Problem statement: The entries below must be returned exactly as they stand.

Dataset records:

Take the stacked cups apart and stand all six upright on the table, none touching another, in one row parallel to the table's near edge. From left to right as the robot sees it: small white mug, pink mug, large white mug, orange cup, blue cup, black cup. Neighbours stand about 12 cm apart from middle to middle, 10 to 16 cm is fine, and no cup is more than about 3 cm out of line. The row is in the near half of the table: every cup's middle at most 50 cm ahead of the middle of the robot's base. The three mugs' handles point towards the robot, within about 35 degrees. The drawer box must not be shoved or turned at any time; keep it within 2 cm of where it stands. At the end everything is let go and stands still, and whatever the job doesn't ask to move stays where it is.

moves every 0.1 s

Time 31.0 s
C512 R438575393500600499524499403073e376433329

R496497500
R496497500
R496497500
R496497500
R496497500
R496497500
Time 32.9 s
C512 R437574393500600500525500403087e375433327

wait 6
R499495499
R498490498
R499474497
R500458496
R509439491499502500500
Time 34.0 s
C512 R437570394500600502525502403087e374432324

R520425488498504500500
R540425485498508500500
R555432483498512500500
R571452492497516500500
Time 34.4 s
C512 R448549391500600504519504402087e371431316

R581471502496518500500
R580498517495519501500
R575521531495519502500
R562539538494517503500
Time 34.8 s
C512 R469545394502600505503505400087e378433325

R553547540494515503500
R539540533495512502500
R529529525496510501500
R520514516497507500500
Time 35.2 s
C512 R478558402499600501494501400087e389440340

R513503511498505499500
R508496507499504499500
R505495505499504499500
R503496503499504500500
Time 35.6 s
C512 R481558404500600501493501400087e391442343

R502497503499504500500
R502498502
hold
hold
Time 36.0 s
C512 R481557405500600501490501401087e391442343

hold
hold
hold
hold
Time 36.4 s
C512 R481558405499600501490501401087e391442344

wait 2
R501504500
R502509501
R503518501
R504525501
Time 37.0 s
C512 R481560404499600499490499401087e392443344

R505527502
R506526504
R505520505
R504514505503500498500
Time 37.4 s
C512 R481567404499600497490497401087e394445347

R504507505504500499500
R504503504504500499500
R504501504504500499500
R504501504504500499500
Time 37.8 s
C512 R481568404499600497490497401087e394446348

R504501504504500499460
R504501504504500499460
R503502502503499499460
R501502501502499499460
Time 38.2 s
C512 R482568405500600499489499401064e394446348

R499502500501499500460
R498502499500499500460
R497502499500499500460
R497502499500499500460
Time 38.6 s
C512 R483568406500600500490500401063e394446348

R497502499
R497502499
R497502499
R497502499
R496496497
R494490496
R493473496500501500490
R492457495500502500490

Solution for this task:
Take the stacked cups apart and stand all six upright on the table, none touching another, in one row parallel to the table's near edge. From left to right as the robot sees it: small white mug, pink mug, large white mug, orange cup, blue cup, black cup. Neighbours stand about 12 cm apart from middle to middle, 10 to 16 cm is fine, and no cup is more than about 3 cm out of line. The row is in the near half of the table: every cup's middle at most 50 cm ahead of the middle of the robot's base. The three mugs' handles point towards the robot, within about 35 degrees. The drawer box must not be shoved or turned at any time; keep it within 2 cm of where it stands. At the end everything is let go and stands still, and whatever the job doesn't ask to move stays where it is.

moves every 0.1 s

Time 31.0 s
C512 R438575393500600499524499403073e376433329

R496497500
R496497500
R496497500
R496497500
R496497500
R496497500
Time 32.9 s
C512 R437574393500600500525500403087e375433327

wait 6
R499495499
R498490498
R499474497
R500458496
R509439491499502500500
Time 34.0 s
C512 R437570394500600502525502403087e374432324

R520425488498504500500
R540425485498508500500
R555432483498512500500
R571452492497516500500
Time 34.4 s
C512 R448549391500600504519504402087e371431316

R581471502496518500500
R580498517495519501500
R575521531495519502500
R562539538494517503500
Time 34.8 s
C512 R469545394502600505503505400087e378433325

R553547540494515503500
R539540533495512502500
R529529525496510501500
R520514516497507500500
Time 35.2 s
C512 R478558402499600501494501400087e389440340

R513503511498505499500
R508496507499504499500
R505495505499504499500
R503496503499504500500
Time 35.6 s
C512 R481558404500600501493501400087e391442343

R502497503499504500500
R502498502
hold
hold
Time 36.0 s
C512 R481557405500600501490501401087e391442343

hold
hold
hold
hold
Time 36.4 s
C512 R481558405499600501490501401087e391442344

wait 2
R501504500
R502509501
R503518501
R504525501
Time 37.0 s
C512 R481560404499600499490499401087e392443344

R505527502
R506526504
R505520505
R504514505503500498500
Time 37.4 s
C512 R481567404499600497490497401087e394445347

R504507505504500499500
R504503504504500499500
R504501504504500499500
R504501504504500499500
Time 37.8 s
C512 R481568404499600497490497401087e394446348

R504501504504500499460
R504501504504500499460
R503502502503499499460
R501502501502499499460
Time 38.2 s
C512 R482568405500600499489499401064e394446348

R499502500501499500460
R498502499500499500460
R497502499500499500460
R497502499500499500460
Time 38.6 s
C512 R483568406500600500490500401063e394446348

R497502499
R497502499
R497502499
R497502499
R496496497
R494490496
R493473496500501500490
R492457495500502500490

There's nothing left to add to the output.